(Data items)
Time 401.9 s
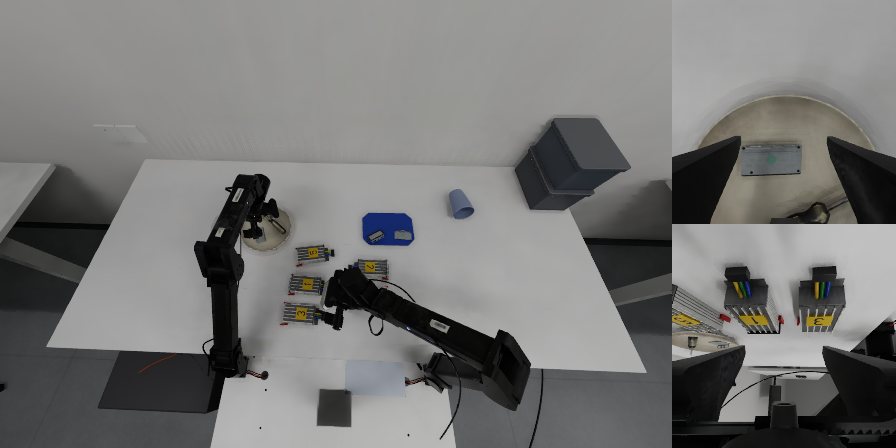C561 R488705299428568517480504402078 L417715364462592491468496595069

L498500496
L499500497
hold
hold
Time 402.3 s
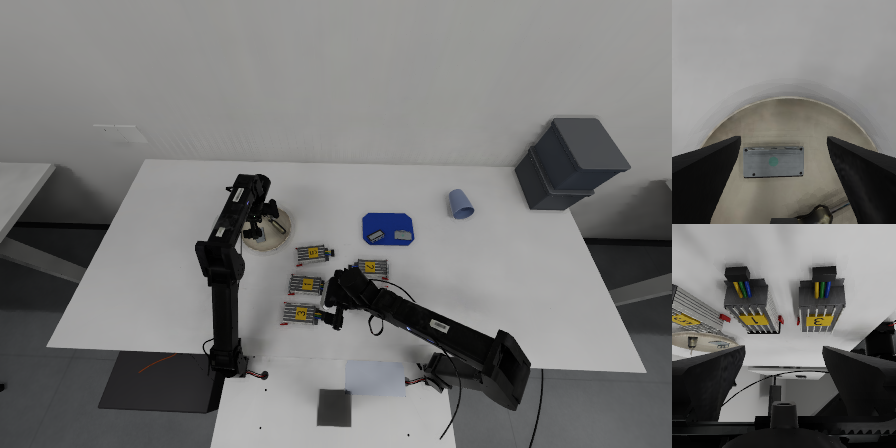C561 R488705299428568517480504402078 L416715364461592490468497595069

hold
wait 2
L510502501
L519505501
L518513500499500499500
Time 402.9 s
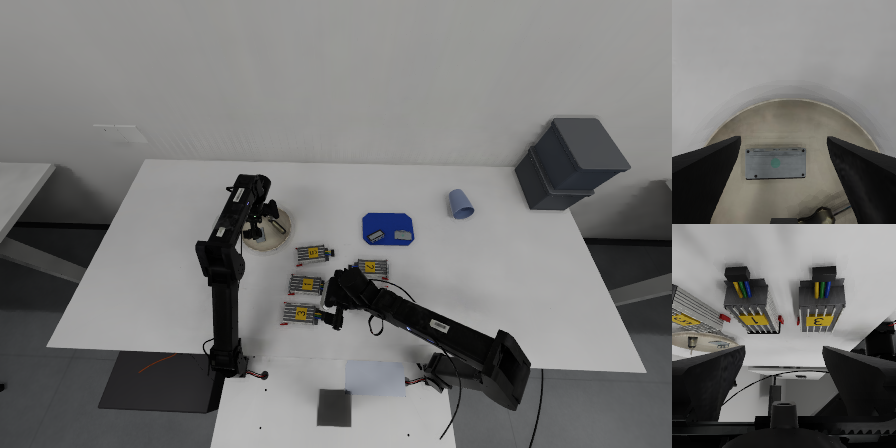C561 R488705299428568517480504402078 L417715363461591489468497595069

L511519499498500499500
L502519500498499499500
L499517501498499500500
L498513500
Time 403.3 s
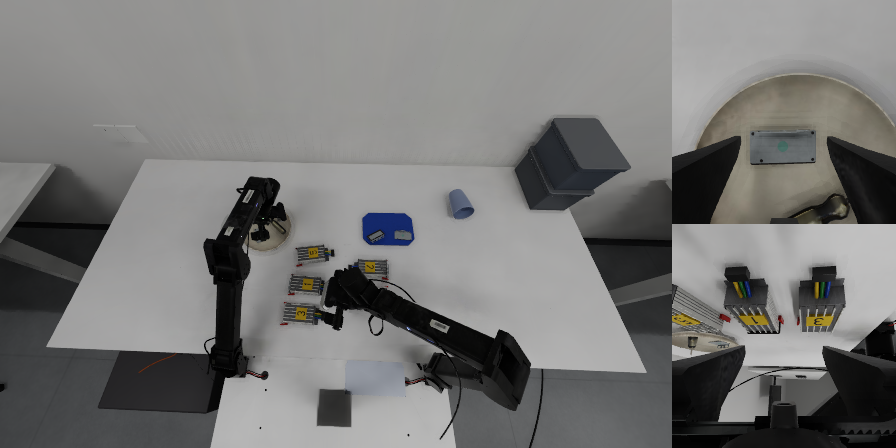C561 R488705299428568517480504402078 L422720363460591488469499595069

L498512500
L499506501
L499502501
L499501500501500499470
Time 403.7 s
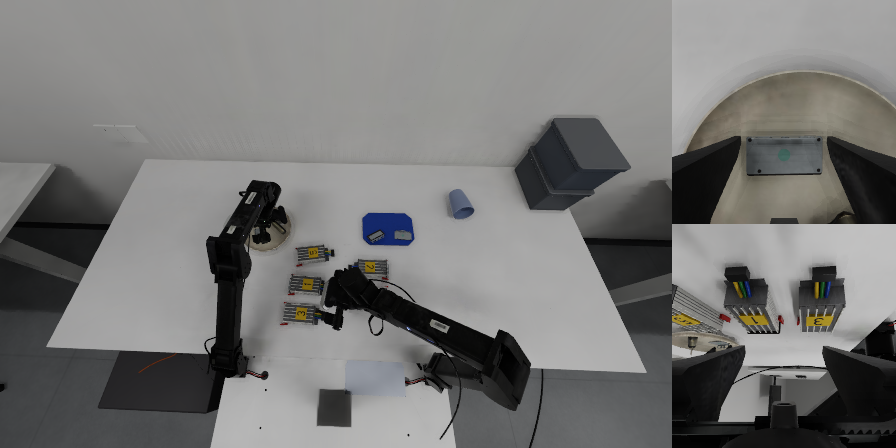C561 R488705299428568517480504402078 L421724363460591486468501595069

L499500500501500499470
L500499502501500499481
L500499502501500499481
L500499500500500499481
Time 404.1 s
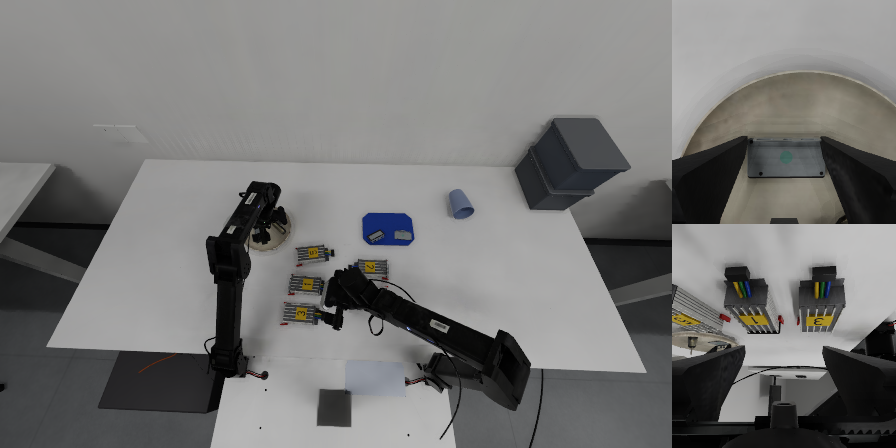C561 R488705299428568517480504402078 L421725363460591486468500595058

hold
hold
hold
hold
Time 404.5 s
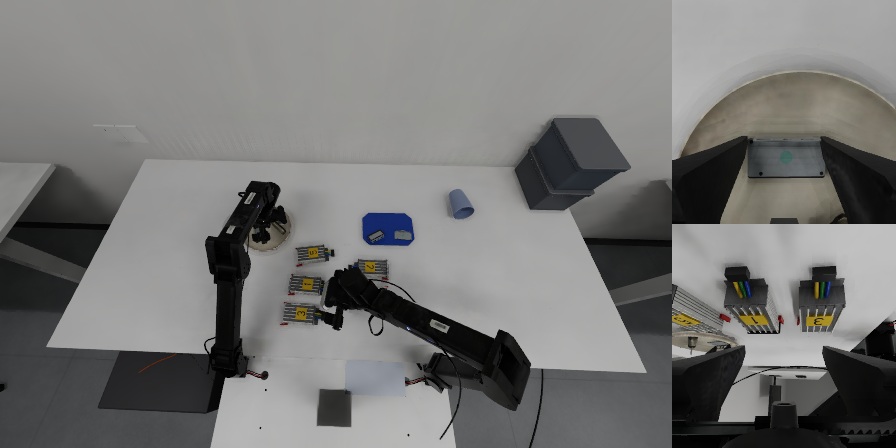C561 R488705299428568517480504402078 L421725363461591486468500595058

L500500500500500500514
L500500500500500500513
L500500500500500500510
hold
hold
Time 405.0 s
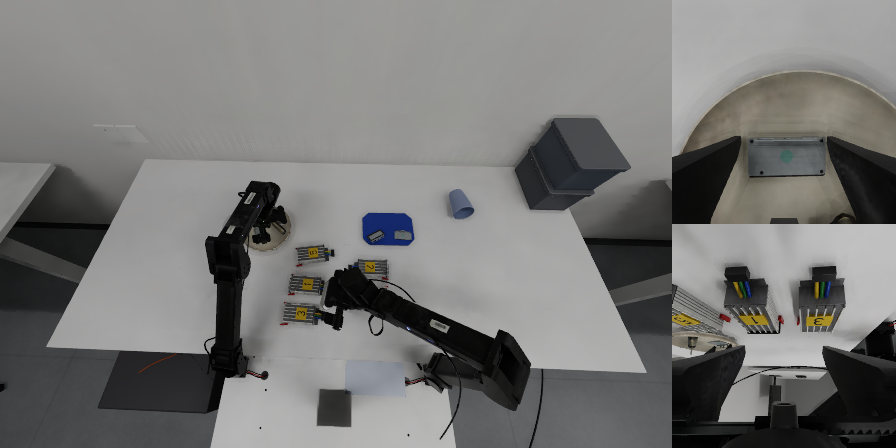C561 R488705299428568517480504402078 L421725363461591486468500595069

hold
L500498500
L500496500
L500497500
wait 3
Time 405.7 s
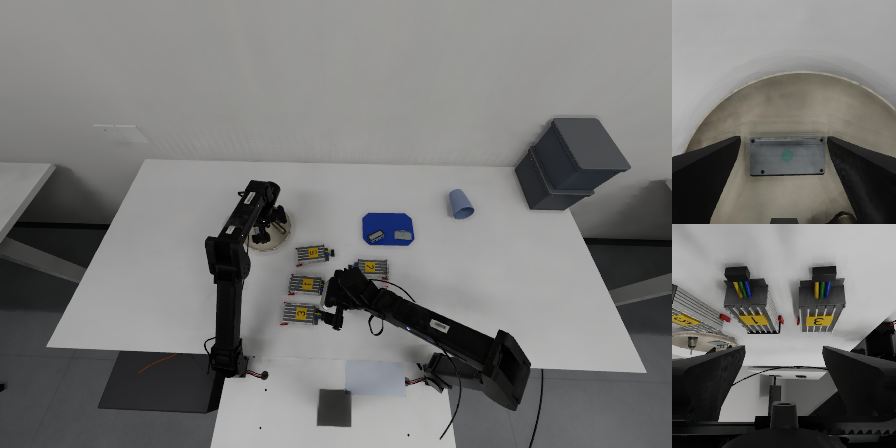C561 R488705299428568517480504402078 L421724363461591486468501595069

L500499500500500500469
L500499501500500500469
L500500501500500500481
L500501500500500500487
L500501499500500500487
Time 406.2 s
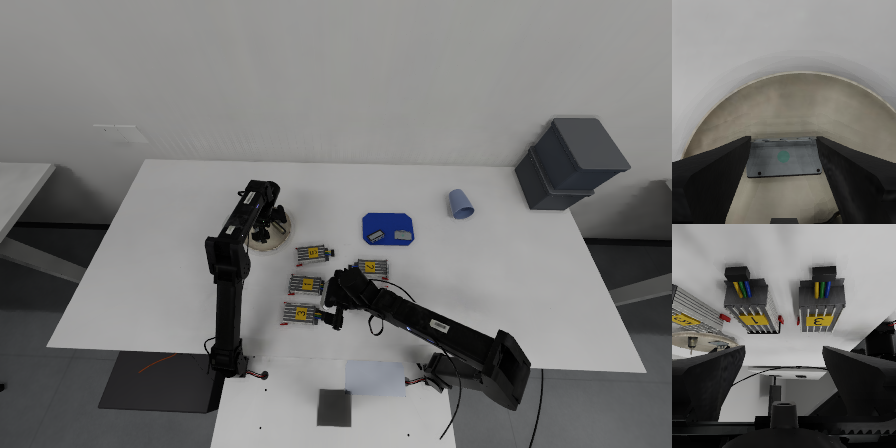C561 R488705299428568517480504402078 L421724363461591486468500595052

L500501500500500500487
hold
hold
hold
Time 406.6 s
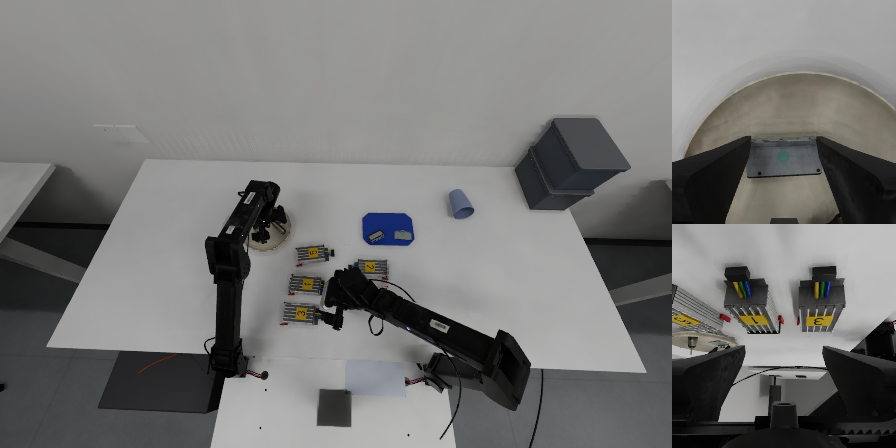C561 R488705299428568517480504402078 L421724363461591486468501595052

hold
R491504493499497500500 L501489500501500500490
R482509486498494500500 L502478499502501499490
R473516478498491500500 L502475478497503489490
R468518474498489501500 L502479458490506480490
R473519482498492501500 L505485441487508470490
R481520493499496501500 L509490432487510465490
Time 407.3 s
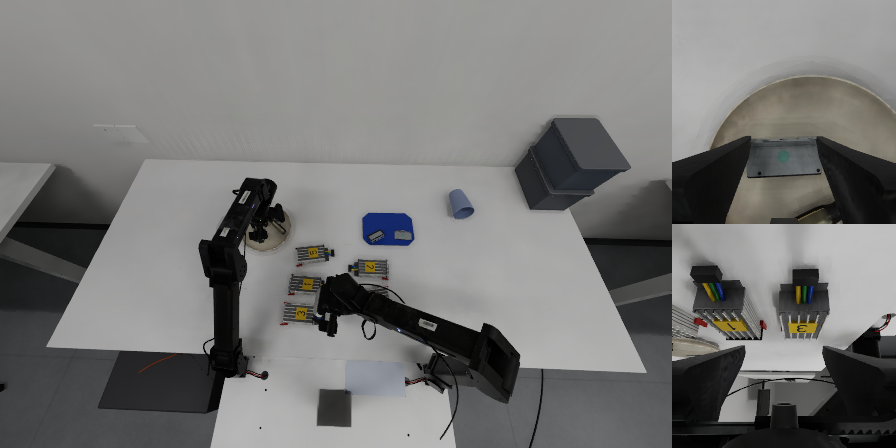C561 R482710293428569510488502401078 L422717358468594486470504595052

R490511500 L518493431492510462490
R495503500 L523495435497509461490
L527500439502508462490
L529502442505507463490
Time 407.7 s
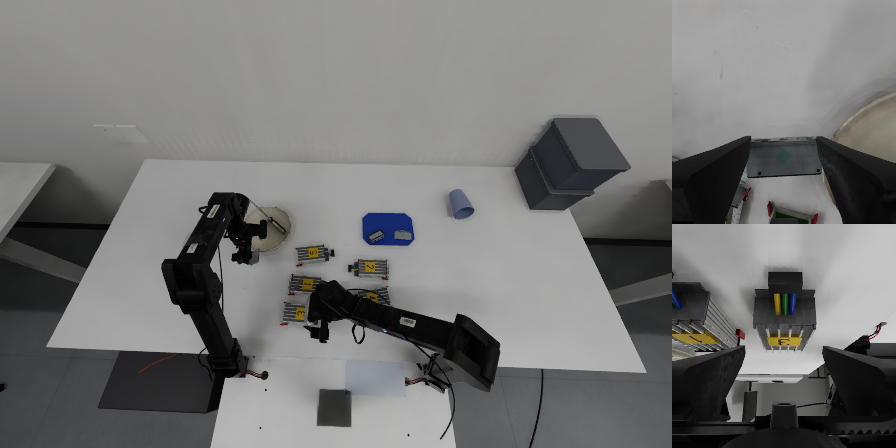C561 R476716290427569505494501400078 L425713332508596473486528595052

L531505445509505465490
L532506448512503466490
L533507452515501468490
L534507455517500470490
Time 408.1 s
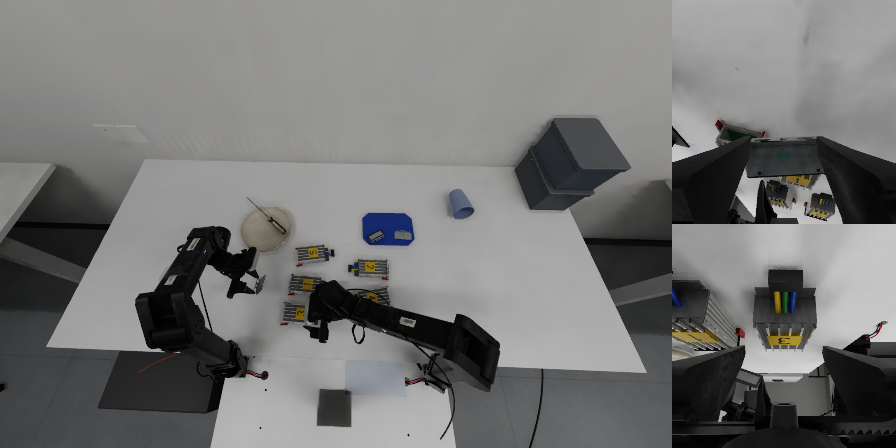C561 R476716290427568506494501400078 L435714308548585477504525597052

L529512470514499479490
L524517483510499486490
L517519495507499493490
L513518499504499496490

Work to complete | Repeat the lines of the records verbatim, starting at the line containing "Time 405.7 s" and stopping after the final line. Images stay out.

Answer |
Time 405.7 s
C561 R488705299428568517480504402078 L421724363461591486468501595069

L500499500500500500469
L500499501500500500469
L500500501500500500481
L500501500500500500487
L500501499500500500487
Time 406.2 s
C561 R488705299428568517480504402078 L421724363461591486468500595052

L500501500500500500487
hold
hold
hold
Time 406.6 s
C561 R488705299428568517480504402078 L421724363461591486468501595052

hold
R491504493499497500500 L501489500501500500490
R482509486498494500500 L502478499502501499490
R473516478498491500500 L502475478497503489490
R468518474498489501500 L502479458490506480490
R473519482498492501500 L505485441487508470490
R481520493499496501500 L509490432487510465490
Time 407.3 s
C561 R482710293428569510488502401078 L422717358468594486470504595052

R490511500 L518493431492510462490
R495503500 L523495435497509461490
L527500439502508462490
L529502442505507463490
Time 407.7 s
C561 R476716290427569505494501400078 L425713332508596473486528595052

L531505445509505465490
L532506448512503466490
L533507452515501468490
L534507455517500470490
Time 408.1 s
C561 R476716290427568506494501400078 L435714308548585477504525597052

L529512470514499479490
L524517483510499486490
L517519495507499493490
L513518499504499496490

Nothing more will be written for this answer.